Who Should Avoid OTC Whitening Strips
The evidence supports clear contraindications where the risk-benefit calculation shifts against strip use:
Existing enamel erosion. Acid erosion, GERD-related erosion, or erosion from frequent consumption of acidic beverages reduces the enamel barrier. Less enamel means peroxide reaches the dentin more readily and at higher concentration. A dentist assessment before starting any whitening regimen is essential for anyone who knows their enamel is compromised.
Untreated cavities. Decay creates openings in the enamel through which peroxide can reach the pulp at full concentration. This is one of the few scenarios where real pulp damage from OTC strips is plausible. Treat active decay before whitening.

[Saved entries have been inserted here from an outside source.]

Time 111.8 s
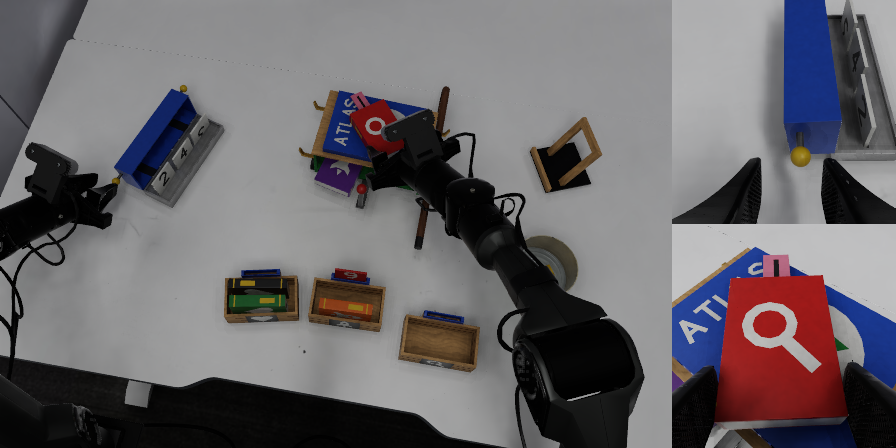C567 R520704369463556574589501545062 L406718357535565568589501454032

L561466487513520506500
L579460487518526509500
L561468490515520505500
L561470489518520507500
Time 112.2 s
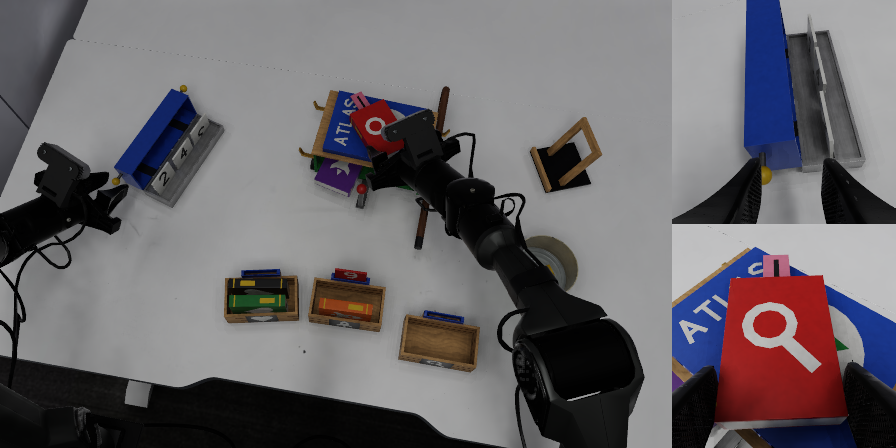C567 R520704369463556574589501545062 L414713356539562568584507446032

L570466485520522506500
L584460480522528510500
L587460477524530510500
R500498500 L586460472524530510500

Gum recession with exposed root surfaces. Root cementum is not the same as enamel — it's softer and more susceptible to chemical damage. If gum recession has exposed root surfaces, OTC peroxide products should not be used without professional guidance.
Children under 16. Tooth development is not complete, and enamel maturation continues through adolescence. The ADA recommends against whitening in this age group.
Pregnancy. Not a safety-established contraindication based on enamel evidence, but manufacturers and professional bodies universally recommend avoiding elective cosmetic treatments during pregnancy out of precaution.